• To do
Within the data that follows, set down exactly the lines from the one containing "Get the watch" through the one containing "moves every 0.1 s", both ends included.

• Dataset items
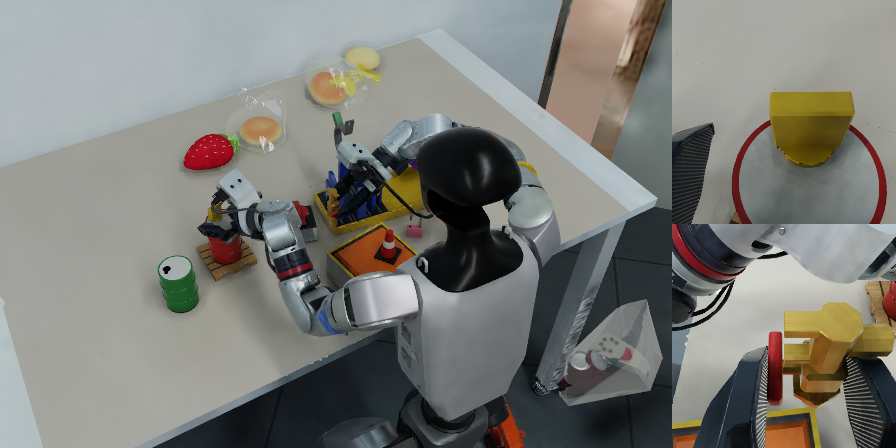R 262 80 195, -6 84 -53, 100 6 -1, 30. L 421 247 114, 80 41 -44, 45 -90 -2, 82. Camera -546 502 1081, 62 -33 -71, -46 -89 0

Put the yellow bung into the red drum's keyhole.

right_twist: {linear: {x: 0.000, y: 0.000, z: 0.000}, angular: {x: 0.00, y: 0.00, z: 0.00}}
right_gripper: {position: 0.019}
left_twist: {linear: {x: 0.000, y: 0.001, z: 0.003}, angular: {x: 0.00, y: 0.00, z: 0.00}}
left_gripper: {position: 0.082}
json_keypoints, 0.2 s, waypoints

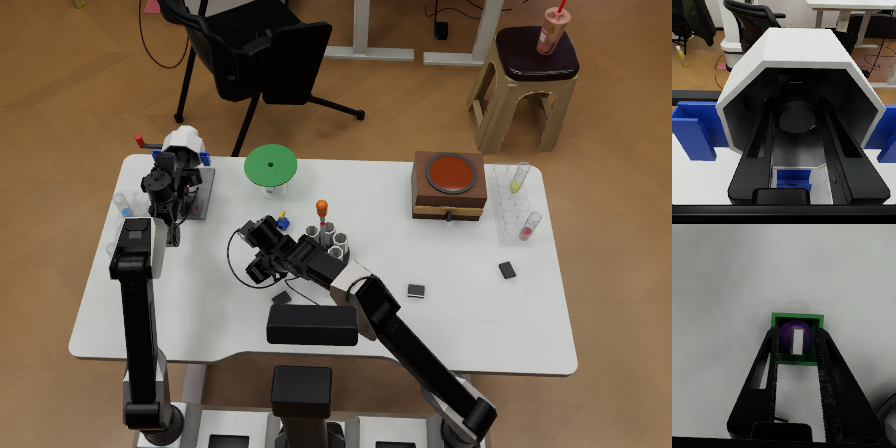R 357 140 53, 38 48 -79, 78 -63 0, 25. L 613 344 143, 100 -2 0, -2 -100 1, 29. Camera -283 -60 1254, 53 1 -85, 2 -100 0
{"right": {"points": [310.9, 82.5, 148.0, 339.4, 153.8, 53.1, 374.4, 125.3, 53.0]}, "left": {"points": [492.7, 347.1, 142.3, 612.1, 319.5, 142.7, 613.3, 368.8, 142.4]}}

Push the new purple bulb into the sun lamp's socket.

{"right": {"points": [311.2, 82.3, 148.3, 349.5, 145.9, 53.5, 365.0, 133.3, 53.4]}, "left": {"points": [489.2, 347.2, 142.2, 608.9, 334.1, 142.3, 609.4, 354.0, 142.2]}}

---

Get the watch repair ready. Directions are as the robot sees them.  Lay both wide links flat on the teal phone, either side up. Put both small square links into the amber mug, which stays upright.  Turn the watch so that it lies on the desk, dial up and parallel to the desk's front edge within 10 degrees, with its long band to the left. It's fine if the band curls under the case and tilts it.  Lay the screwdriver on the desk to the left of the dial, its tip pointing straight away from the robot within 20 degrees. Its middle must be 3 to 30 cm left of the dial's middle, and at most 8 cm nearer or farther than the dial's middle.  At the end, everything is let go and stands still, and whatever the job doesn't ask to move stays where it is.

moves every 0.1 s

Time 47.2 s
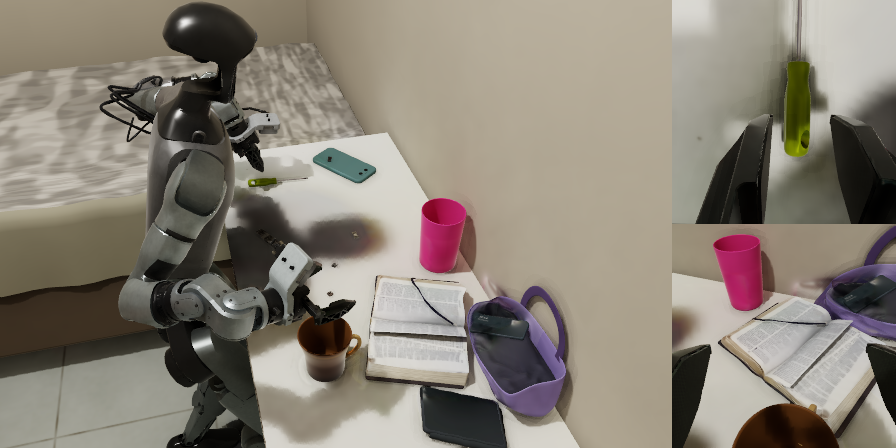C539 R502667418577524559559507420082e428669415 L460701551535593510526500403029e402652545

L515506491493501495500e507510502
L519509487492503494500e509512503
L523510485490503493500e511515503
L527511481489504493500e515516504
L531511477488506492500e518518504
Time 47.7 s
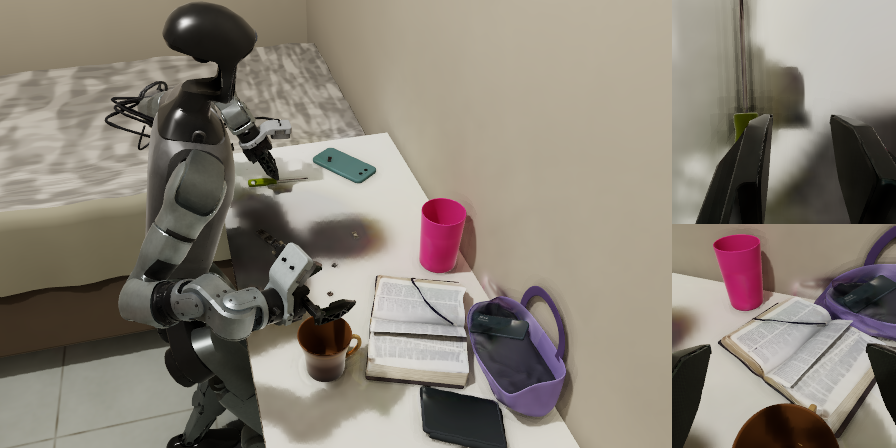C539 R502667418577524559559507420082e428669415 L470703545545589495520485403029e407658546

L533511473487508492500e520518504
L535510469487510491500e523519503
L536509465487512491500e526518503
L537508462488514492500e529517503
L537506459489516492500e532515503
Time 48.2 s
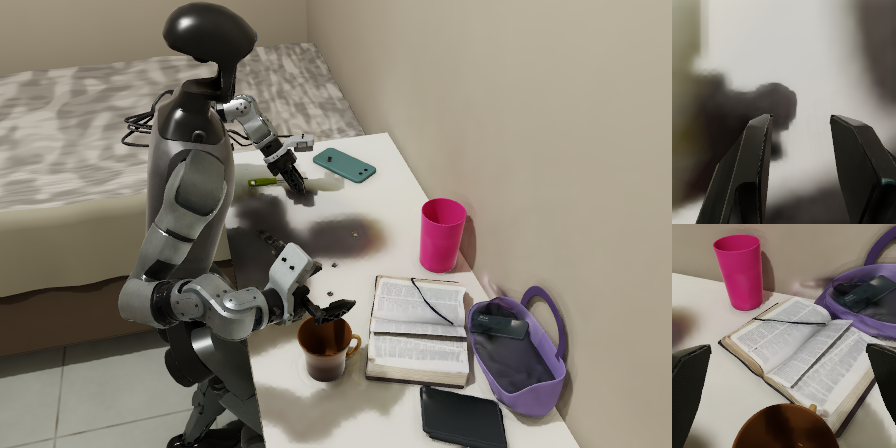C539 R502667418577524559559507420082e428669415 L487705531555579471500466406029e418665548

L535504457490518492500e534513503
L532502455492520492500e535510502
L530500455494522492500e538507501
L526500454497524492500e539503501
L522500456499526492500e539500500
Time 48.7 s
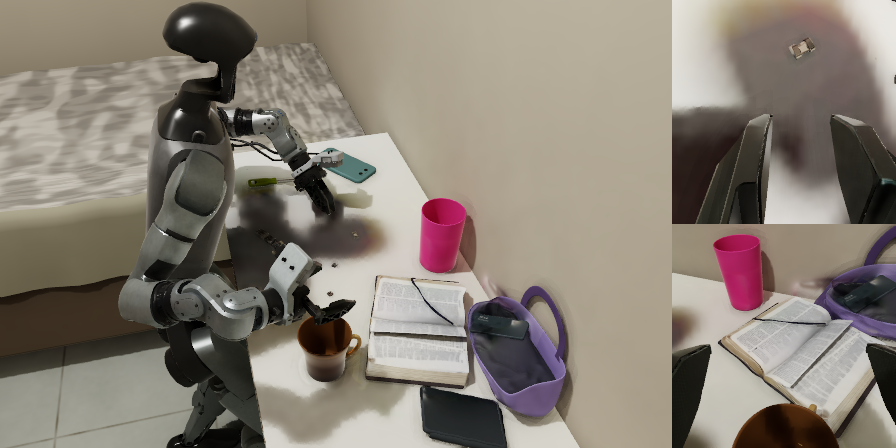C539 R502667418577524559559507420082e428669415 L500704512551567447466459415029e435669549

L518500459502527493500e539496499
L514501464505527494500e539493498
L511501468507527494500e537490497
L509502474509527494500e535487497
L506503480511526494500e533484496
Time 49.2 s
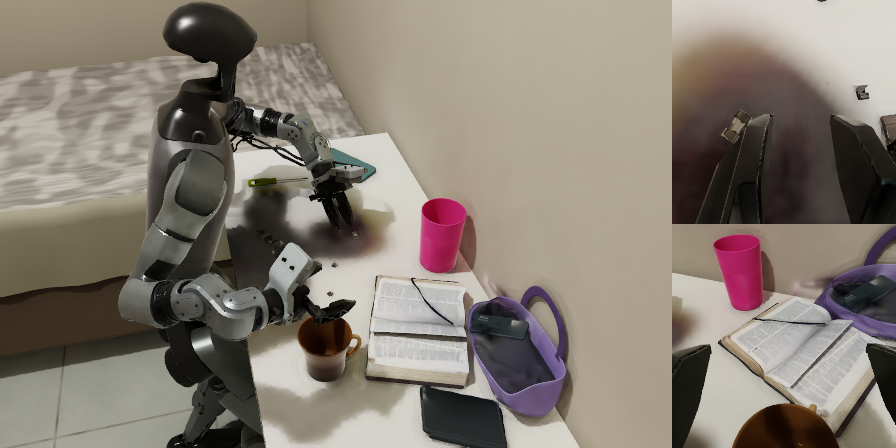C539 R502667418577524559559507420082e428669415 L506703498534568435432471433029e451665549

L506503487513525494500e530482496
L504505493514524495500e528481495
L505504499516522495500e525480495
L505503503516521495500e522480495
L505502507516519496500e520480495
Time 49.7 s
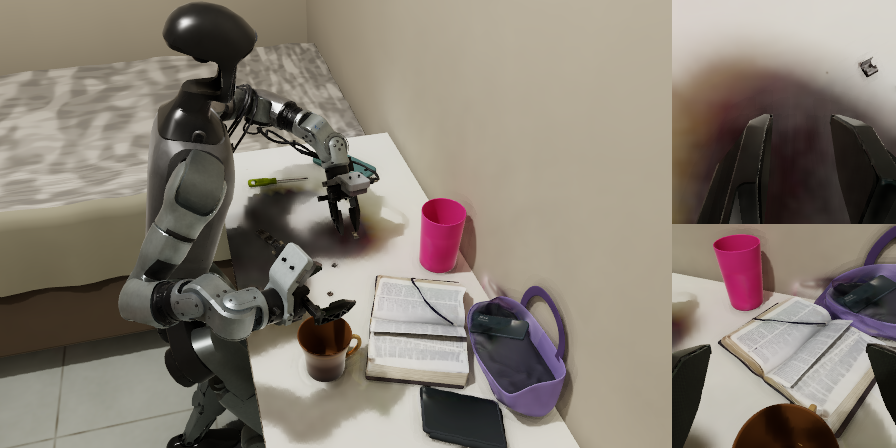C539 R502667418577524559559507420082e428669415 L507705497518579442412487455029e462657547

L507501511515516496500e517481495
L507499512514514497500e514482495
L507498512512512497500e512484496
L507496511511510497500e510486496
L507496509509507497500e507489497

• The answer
Get the watch repair ready. Directions are as the robot sees them.  Lay both wide links flat on the teal phone, either side up. Put both small square links into the amber mug, which stays upright.  Turn the watch so that it lies on the desk, dial up and parallel to the desk's front edge within 10 degrees, with its long band to the left. It's fine if the band curls under the case and tilts it.  Lay the screwdriver on the desk to the left of the dial, its tip pointing straight away from the robot within 20 degrees. Its middle must be 3 to 30 cm left of the dial's middle, and at most 8 cm nearer or farther than the dial's middle.  At the end, everything is let go and stands still, and whatever the job doesn't ask to move stays where it is.

moves every 0.1 s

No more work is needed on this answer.